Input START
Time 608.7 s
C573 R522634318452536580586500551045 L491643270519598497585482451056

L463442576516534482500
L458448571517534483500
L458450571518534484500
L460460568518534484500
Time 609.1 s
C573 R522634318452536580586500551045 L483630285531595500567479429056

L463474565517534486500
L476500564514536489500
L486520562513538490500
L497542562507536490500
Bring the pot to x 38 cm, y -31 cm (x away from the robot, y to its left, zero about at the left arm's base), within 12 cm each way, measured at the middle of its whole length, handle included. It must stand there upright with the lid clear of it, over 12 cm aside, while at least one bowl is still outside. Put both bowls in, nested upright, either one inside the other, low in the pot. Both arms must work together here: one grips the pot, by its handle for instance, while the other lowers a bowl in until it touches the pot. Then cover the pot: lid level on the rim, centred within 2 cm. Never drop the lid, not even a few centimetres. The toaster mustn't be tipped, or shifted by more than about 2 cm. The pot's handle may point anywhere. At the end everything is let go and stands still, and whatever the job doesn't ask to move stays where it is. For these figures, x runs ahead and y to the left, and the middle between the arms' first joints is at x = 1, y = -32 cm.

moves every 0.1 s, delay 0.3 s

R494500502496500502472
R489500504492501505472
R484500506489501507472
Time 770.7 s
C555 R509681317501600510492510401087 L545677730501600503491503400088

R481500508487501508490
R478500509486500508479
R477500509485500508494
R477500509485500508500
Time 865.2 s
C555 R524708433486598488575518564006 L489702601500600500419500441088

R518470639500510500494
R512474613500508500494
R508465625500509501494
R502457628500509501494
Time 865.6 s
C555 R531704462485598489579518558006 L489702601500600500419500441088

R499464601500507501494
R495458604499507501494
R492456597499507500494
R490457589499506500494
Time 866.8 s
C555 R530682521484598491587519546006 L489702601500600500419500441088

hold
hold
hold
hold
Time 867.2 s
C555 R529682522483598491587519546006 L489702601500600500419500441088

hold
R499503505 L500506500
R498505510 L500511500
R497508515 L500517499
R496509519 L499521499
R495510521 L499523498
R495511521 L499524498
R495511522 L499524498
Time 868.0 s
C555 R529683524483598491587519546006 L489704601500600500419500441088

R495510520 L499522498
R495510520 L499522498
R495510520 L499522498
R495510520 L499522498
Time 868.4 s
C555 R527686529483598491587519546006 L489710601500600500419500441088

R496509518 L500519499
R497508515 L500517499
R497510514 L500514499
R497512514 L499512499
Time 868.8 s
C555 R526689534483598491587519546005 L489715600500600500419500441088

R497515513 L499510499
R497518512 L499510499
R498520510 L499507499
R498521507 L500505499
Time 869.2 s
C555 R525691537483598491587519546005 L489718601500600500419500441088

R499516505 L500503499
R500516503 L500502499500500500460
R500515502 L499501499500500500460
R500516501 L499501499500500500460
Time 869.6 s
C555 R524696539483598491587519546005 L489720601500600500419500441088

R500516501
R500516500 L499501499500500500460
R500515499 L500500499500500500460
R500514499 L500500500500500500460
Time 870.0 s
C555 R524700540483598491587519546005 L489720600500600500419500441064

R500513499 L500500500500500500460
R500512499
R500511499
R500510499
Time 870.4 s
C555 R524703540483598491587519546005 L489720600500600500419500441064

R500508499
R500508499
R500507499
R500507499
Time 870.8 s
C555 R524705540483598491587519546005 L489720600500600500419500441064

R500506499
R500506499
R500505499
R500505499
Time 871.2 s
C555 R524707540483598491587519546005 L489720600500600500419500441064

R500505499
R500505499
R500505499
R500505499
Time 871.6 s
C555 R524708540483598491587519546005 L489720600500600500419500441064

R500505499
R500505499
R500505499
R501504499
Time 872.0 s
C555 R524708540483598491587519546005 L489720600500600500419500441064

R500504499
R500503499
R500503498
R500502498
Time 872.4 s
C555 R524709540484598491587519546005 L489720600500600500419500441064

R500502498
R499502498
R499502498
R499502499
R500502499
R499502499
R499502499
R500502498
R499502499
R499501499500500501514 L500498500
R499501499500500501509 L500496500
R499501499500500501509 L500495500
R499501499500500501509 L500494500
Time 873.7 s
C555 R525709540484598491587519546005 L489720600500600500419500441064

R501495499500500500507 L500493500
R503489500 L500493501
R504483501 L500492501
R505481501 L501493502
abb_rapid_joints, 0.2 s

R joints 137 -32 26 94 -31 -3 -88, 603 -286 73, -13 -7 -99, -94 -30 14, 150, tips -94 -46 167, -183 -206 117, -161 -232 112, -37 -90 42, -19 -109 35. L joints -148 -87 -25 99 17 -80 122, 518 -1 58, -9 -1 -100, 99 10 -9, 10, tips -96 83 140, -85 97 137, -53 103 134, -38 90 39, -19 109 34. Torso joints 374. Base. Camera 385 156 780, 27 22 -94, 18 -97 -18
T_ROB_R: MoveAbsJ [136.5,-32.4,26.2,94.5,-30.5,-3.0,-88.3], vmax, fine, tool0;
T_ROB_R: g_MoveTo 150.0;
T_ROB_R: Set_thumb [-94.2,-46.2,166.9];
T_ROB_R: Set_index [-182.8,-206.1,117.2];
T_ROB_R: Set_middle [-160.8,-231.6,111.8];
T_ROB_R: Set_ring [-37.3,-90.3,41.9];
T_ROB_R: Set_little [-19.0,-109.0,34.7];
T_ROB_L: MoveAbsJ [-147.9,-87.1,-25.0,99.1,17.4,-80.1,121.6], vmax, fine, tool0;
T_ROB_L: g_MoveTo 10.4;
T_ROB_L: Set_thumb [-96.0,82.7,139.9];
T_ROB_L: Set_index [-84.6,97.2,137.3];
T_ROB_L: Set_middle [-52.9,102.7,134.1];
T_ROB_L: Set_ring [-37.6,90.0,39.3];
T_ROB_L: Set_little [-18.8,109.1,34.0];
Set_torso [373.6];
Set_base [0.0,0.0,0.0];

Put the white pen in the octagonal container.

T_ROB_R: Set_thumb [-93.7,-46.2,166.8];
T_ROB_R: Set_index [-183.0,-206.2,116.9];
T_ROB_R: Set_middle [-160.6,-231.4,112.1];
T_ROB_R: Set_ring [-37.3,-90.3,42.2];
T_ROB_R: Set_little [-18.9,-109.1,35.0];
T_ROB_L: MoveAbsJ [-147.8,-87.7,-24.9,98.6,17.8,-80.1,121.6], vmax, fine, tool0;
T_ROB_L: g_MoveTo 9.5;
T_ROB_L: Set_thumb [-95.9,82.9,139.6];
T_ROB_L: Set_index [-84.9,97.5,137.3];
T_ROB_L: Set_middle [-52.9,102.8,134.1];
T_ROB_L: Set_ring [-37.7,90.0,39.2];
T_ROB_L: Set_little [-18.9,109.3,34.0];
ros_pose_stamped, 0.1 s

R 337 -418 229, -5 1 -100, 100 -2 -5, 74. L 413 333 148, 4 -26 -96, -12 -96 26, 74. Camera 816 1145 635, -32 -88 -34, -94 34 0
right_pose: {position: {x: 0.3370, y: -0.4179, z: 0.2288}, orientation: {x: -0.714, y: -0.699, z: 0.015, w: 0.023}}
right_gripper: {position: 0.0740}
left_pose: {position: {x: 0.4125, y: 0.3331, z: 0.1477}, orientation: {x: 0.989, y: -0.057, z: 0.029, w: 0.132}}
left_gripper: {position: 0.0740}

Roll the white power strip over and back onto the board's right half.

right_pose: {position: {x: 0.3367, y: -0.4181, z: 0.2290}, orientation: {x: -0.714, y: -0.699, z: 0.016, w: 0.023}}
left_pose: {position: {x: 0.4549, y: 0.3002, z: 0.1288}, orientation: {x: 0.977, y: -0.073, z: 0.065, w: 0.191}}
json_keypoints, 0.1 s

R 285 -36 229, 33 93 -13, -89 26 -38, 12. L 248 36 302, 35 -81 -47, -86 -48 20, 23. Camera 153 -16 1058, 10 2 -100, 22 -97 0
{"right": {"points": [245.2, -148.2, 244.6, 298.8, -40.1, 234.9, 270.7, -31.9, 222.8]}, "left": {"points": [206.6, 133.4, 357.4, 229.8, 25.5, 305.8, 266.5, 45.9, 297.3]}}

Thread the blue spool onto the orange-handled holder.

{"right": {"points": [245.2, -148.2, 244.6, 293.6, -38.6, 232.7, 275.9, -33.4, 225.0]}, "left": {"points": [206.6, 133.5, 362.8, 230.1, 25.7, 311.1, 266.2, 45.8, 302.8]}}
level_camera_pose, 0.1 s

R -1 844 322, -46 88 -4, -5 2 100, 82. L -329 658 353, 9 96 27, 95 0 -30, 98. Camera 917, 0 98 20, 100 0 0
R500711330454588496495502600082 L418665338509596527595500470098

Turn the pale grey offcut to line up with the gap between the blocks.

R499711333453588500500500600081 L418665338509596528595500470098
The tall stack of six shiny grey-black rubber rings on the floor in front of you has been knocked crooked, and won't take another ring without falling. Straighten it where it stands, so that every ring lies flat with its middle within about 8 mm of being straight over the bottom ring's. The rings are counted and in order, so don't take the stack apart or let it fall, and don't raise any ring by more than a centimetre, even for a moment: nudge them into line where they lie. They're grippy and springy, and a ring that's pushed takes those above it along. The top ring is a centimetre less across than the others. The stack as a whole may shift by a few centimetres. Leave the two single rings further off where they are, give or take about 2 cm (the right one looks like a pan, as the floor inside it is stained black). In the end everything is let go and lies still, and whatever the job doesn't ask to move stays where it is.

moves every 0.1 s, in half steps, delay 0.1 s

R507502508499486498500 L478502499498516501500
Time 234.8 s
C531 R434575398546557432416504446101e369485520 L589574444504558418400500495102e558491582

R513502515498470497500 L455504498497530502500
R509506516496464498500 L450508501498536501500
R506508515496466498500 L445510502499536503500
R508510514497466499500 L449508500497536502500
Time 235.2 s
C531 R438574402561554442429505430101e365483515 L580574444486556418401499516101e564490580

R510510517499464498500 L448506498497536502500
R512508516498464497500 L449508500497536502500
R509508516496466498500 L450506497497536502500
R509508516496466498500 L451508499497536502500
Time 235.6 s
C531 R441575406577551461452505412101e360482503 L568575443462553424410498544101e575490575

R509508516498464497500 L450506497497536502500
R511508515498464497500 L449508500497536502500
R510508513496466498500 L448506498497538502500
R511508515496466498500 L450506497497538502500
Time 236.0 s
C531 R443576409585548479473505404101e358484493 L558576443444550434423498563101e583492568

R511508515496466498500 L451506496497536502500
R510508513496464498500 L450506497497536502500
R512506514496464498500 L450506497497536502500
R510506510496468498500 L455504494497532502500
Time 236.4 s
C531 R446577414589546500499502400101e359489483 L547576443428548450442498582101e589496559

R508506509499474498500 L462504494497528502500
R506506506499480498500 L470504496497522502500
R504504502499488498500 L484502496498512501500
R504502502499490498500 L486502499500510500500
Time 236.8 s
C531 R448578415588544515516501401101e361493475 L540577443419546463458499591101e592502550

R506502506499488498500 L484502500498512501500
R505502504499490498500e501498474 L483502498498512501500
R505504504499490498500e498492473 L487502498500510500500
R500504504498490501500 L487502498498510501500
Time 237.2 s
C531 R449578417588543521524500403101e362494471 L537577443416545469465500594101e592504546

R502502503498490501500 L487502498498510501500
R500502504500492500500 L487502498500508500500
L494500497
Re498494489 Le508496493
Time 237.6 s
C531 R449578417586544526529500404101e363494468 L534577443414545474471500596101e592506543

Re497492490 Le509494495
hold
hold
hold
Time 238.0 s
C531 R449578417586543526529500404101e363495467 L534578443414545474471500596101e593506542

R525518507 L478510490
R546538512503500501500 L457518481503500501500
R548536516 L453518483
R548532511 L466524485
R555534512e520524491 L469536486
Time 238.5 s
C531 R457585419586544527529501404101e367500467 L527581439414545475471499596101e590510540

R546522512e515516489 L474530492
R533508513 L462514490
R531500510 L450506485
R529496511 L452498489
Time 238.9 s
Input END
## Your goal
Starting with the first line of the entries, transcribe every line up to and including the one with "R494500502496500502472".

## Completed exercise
Time 608.7 s
C573 R522634318452536580586500551045 L491643270519598497585482451056

L463442576516534482500
L458448571517534483500
L458450571518534484500
L460460568518534484500
Time 609.1 s
C573 R522634318452536580586500551045 L483630285531595500567479429056

L463474565517534486500
L476500564514536489500
L486520562513538490500
L497542562507536490500
Bring the pot to x 38 cm, y -31 cm (x away from the robot, y to its left, zero about at the left arm's base), within 12 cm each way, measured at the middle of its whole length, handle included. It must stand there upright with the lid clear of it, over 12 cm aside, while at least one bowl is still outside. Put both bowls in, nested upright, either one inside the other, low in the pot. Both arms must work together here: one grips the pot, by its handle for instance, while the other lowers a bowl in until it touches the pot. Then cover the pot: lid level on the rim, centred within 2 cm. Never drop the lid, not even a few centimetres. The toaster mustn't be tipped, or shifted by more than about 2 cm. The pot's handle may point anywhere. At the end everything is let go and stands still, and whatever the job doesn't ask to move stays where it is. For these figures, x runs ahead and y to the left, and the middle between the arms' first joints is at x = 1, y = -32 cm.

moves every 0.1 s, delay 0.3 s

R494500502496500502472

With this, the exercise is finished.